Towards Understanding the Effect of Pretraining Label Granularity

📝 Paper Summary

Transfer Learning Supervised Pre-training Label Space Design

Fine-grained pre-training improves downstream performance on coarse tasks by forcing models to learn rare features that are otherwise ignored due to simplicity bias during coarse-grained training.

Core Problem

Neural networks tend to learn only the most common, simple features ('simplicity bias') when trained on coarse labels, failing to learn fine-grained features necessary for recognizing hard samples.

Why it matters:

Large-scale pre-training (e.g., ImageNet21k) is standard, but the specific impact of label hierarchy choice is under-explored
Training on massive datasets with overly coarse labels may waste data potential by not incentivizing the model to learn rich feature representations
Understanding this helps optimize data labeling strategies for foundation models

Concrete Example: In a 'cat vs dog' task, a model might only learn common ear shapes (shortcut), failing on a rare 'Persian cat' where those shapes are obscured; fine-grained 'breed' labels force the model to learn breed-specific textures, fixing this.

Key Novelty

Granularity-Generalization Correspondence

Theoretically proves that coarse training only learns 'common' features, while fine-grained training forces the learning of 'rare' features
Demonstrates that pre-training label granularity must align with the target task's underlying feature hierarchy to be effective
Identifies a 'U-shaped' performance curve: extremely fine labels (e.g., unique ID per sample) hurt performance, as do overly coarse labels

Architecture

Theoretical data model illustrating 'common' vs 'fine-grained' features in image patches

Evaluation Highlights

Pre-training on ImageNet21k leaf labels (level 0) achieves 82.51% accuracy on ImageNet1k, significantly outperforming the 77.91% baseline
Pre-training on coarser ImageNet21k levels (e.g., level 9) degrades performance to 72.75%, worse than training from scratch
Manual hierarchies consistently outperform clustering-based or random label hierarchies for transfer learning on iNaturalist 2021

Breakthrough Assessment

7/10

Provides strong empirical and theoretical backing for the intuition that 'finer labels are better,' while adding nuance about alignment and the limits of granularity.

⚙️ Technical Details

Problem Definition

Setting: Fine-to-coarse transfer learning: Pre-train on source dataset with fine-grained labels, transfer to target dataset with coarse-grained labels.

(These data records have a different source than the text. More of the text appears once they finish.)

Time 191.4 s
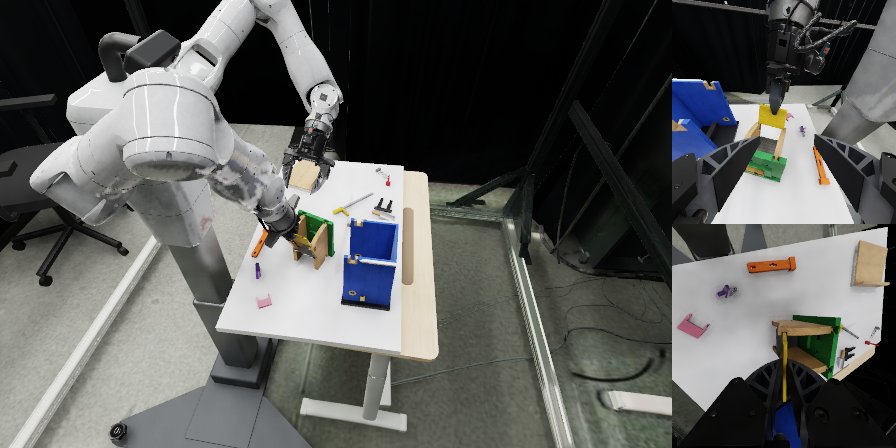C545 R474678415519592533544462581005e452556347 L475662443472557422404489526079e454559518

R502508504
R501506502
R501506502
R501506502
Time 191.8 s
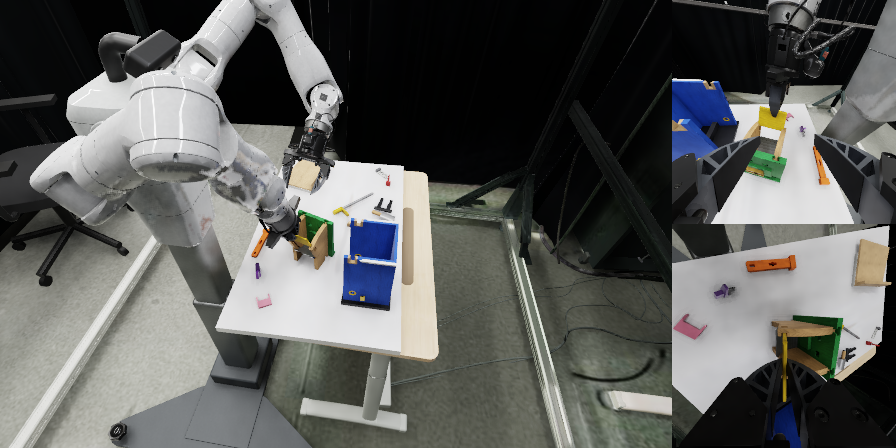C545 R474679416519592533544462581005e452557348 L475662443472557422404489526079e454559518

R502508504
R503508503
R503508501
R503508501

Inputs: Source dataset (images, fine labels), Target dataset (images, coarse labels)

Outputs: Trained classifier for the target coarse label set

Pipeline Flow

Pre-training Phase: Train backbone on Source Data with Fine Labels
Transfer Phase: Discard classification head, keep backbone
Fine-tuning Phase: Train new head (and optionally backbone) on Target Data with Coarse Labels

System Modules

Backbone

Learn visual features from images

Model or implementation: ViT-B/16 (ImageNet), ResNet34/50 (iNaturalist)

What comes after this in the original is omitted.